【相談内容】
70代の女性から「1ヶ月ほど前から左腕が重だるくなり、最近では痺れ(しびれ)まで出てきた」とご相談をいただきました。
日常生活でも、洗濯物を干すときや棚のものを取るときなど、家事の最中に左腕を挙げるのが辛く、大変不自由な思いをされていました。心配になって整形外科を受診されたそうですが、レントゲンなどの検査では「頸椎(首の骨)に異常は見られない」との診断。処方された湿布薬を貼って様子を見ていたものの症状は変わらず、医師から鍼灸治療を勧められて当院にご来院されました。
- 主訴: 左腕の重だるさ、左腕の痺れ(しびれ)
- 随伴症状: 左腕の挙上困難(腕を上に挙げると辛い)、首から背中・肩にかけての強い筋肉の緊張、局所の冷え
【中医学的分析】
中医学では、このように筋肉が過度に緊張し、血行が滞ることで痛みや痺れ、重だるさが生じる状態を「痺症(ひしょう)」や「気滞血瘀(きたいけつお)」と捉えます。

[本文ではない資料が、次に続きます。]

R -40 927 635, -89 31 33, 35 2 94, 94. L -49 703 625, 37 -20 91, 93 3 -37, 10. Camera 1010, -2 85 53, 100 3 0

- 気滞血瘀(きたいけつお): ストレスや疲労、姿勢の崩れなどによって身体のエネルギー(気)の巡りが悪くなり(気滞)、それに伴って血液(血)の流れも滞ってしまった状態(血瘀)を指します。「通じざれば則ち痛む」という言葉通り、血液が巡らないことで筋肉が栄養されず、強い凝りや痺れ、重だるさが引き起こされます。
- 寒湿(かんしつ)の関与: お身体を拝見すると、特に左肩甲骨から肩の後面にかけての筋肉がガチガチに硬くなっているだけでなく、手で触れると明らかな「冷え」が感じられました。寒さ(寒邪)は筋肉を縮こまらせ、巡りをさらに悪化させる性質があります。

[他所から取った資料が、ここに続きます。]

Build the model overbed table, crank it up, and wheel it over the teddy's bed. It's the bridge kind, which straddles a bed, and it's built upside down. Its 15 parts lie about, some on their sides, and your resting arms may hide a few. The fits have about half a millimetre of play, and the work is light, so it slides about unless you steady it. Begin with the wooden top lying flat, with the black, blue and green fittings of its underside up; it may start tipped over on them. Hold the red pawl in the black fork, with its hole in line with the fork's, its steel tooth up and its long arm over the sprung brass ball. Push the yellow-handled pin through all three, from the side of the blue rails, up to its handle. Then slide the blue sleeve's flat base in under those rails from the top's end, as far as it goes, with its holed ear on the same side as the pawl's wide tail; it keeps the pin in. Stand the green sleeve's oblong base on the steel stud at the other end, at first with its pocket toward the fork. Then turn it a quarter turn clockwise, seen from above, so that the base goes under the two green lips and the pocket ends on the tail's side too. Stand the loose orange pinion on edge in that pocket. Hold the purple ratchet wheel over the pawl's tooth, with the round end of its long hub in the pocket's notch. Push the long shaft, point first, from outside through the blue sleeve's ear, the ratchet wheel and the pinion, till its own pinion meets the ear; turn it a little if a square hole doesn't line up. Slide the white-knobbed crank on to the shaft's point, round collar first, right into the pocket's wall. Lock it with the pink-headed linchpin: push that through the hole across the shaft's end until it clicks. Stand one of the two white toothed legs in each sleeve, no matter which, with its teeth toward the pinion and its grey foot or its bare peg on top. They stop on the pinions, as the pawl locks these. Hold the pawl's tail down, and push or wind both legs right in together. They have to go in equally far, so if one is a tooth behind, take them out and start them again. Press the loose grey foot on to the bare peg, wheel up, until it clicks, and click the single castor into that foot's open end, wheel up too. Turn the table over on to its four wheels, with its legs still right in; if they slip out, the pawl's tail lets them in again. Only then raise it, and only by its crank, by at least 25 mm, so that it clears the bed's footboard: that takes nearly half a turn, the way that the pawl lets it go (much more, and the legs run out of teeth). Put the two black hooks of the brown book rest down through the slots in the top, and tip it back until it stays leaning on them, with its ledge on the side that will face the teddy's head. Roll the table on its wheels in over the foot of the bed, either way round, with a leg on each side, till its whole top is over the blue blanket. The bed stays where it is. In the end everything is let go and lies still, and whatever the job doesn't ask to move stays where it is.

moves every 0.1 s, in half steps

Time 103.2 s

首から肩、そして腕へとつながる経絡(エネルギーや血液の通り道)が冷えと凝りによってブロックされ、神経や筋肉への栄養が途絶えてしまったことが、今回の痺れと重だるさの根本原因と考えられました。
【治療】
お身体の状態に合わせ、滞った血流を促し、奥深くの冷えを根本から温めるためのアプローチを行いました。

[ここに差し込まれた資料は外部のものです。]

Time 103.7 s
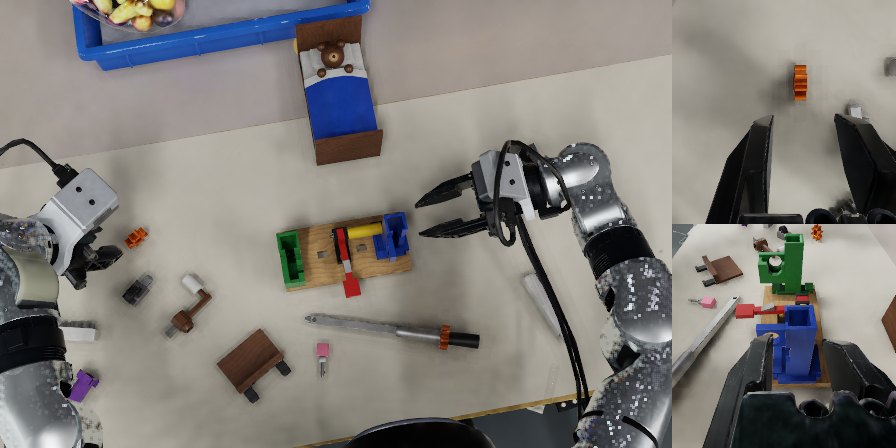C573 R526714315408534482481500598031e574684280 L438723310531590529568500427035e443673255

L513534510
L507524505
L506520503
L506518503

1. 灸頭鍼(きゅうとうしん)による深部の温熱・弛緩
特に凝りと冷えが顕著だった「左肩甲骨から肩の後面」のツボ(天宗や肩貞など)を中心に鍼を打ち、その鍼の頭に丸めたお灸をつけて火を灯す「灸頭鍼(きゅうとうしん)」を施しました。鍼の刺激でピンポイントに筋肉の緊張を緩めつつ、お灸の輻射熱によって皮膚の表面だけでなく、筋肉の奥深くまで心地よい温熱を届け、こびりついた「冷え」を追い出します。
2. 首・背中(経絡)の緊張緩和
首から背中にかけて、腕へとつながる経絡(足の太陽膀胱経や手の太陽小腸経など)上の重要ルートを優しく、かつ的確に刺激しました。これにより、首肩全体の筋肉のロックを解除し、腕へと流れる血液の「通り道」を広げていきます。
【経過】
初診:
首から肩の緊張を丁寧に緩め、灸頭鍼でじっくりと温めたところ、治療直後から「左腕の重だるさと痺れがかなり軽くなった」と、その場で効果を実感していただけました。
2診目〜3診目:
回を重ねるごとに、ガチガチだった首や肩甲骨周りの筋肉が本来の柔らかさを取り戻していきました。家事の最中に左腕を挙げる動作も、徐々にスムーズになっていきました。
4診目:
合計4回の治療を終えた時点で、「腕の重だるさも痺れも、すっかり消えました!」と嬉しいご報告をいただきました。洗濯物干しなどの日常の家事もストレスなく行えるようになり、ご本人の表情も大変明るくなられました。経過が非常に良好なため、今回で一度治療を終了といたしました。
【まとめ】
今回は、首や肩の筋肉が極限まで硬くなり、さらにそこに「冷え」が加わったことで、腕にいく神経や血管が圧迫されて起きた痺れ・重だるさの症例でした。比較的早い段階でご来院いただけたことも、4回という短期間でのスピード改善につながった大きな要因です。